Data matching is commonly defined as the comparison of two or more records in order to evaluate if they correspond to the same real world entity (i.e. are duplicates) or represent some other data relationship (e.g. a family household).

The need for data matching solutions is one of the primary reasons that companies invest in data quality software and services.

The great news is that there are many data quality vendors to choose from and all of them offer viable data matching solutions driven by impressive technologies and proven methodologies.
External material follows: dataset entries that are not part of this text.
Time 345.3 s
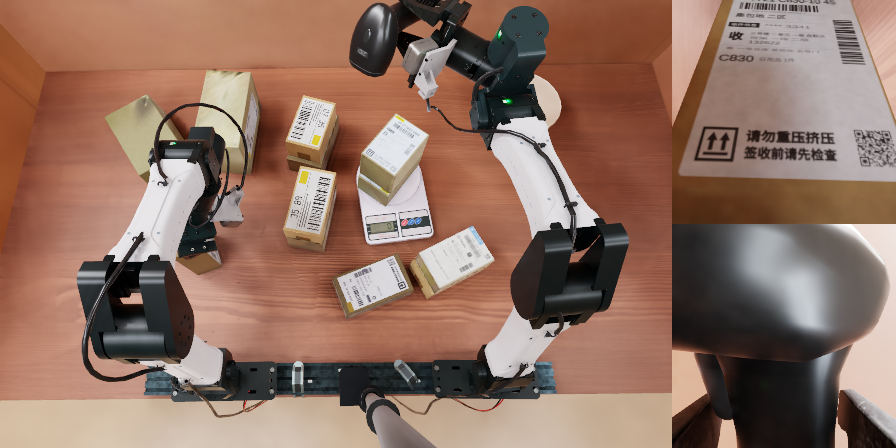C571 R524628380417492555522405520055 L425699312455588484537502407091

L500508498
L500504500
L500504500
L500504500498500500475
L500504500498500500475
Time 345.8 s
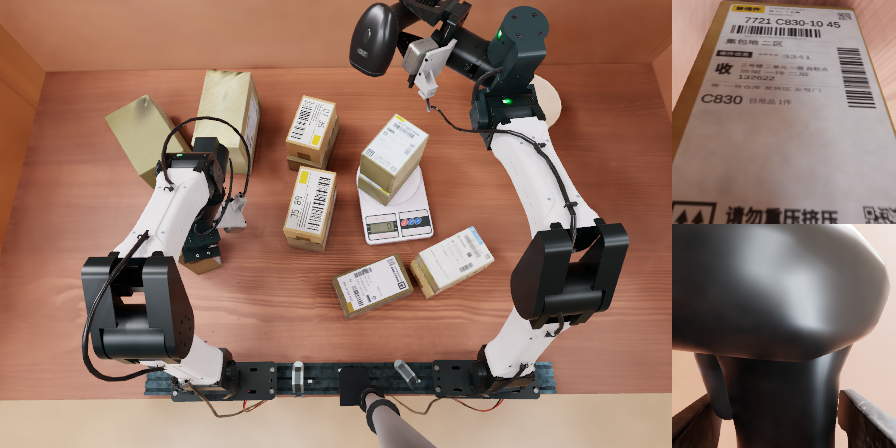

The not so great news is that the wonderful world of data matching has a very weird way with words.  Discussions about data matching techniques often include advanced mathematical terms like deterministic record linkage, probabilistic record linkage, Fellegi-Sunter algorithm, Bayesian statistics, conditional independence, bipartite graphs, or my personal favorite:

The redundant data capacitor, which makes accurate data matching possible using only 1.21 gigawatts of electricity and a customized DeLorean DMC-12 accelerated to 88 miles per hour.
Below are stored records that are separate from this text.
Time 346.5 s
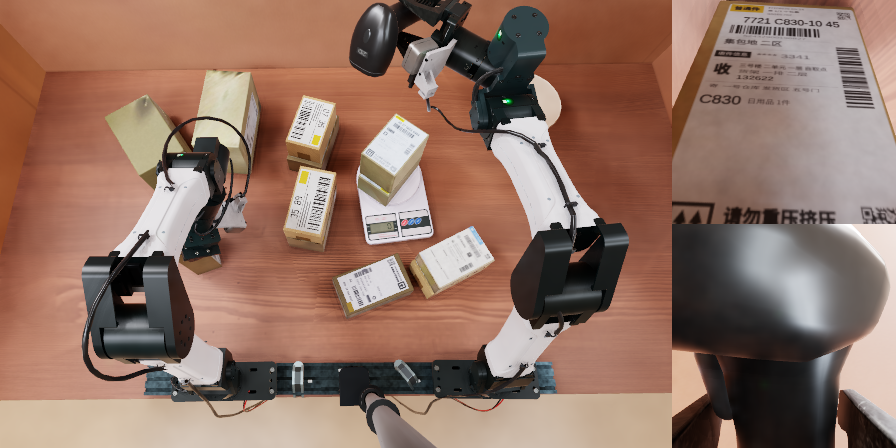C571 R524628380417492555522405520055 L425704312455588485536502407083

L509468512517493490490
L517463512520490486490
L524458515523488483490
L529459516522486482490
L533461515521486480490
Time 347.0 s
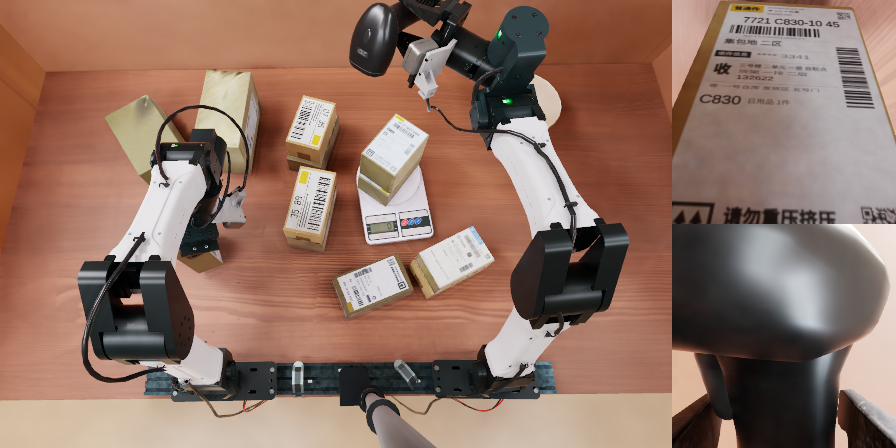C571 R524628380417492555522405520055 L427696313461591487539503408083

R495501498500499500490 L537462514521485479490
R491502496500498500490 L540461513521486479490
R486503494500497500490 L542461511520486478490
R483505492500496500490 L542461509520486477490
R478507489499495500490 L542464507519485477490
All data matching techniques provide some way to rank their match results (e.g. numeric probabilities, weighted percentages, odds ratios, confidence levels).  Ranking is often used as a primary method in differentiating the three possible result categories:

  1. Automatic Matches
  2. Automatic Non-Matches
  3. Potential Matches requiring manual review

All data matching techniques must also face the daunting challenge of what I refer to as The Two Headed Monster:

  • False Negatives - records that did not match, but should have been matched
  • False Positives - records that matched, but should not have been matched

For data examples that illustrate the challenge of false negatives and false positives, please refer to my Data Quality Pro articles:

 

Data Matching Techniques

Industry analysts, experts, vendors and consultants often engage in heated debates about the different approaches to data matching.  I have personally participated in many of these debates and I certainly have my own strong opinions based on over 15 years of professional services, application development and software engineering experience with data matching. 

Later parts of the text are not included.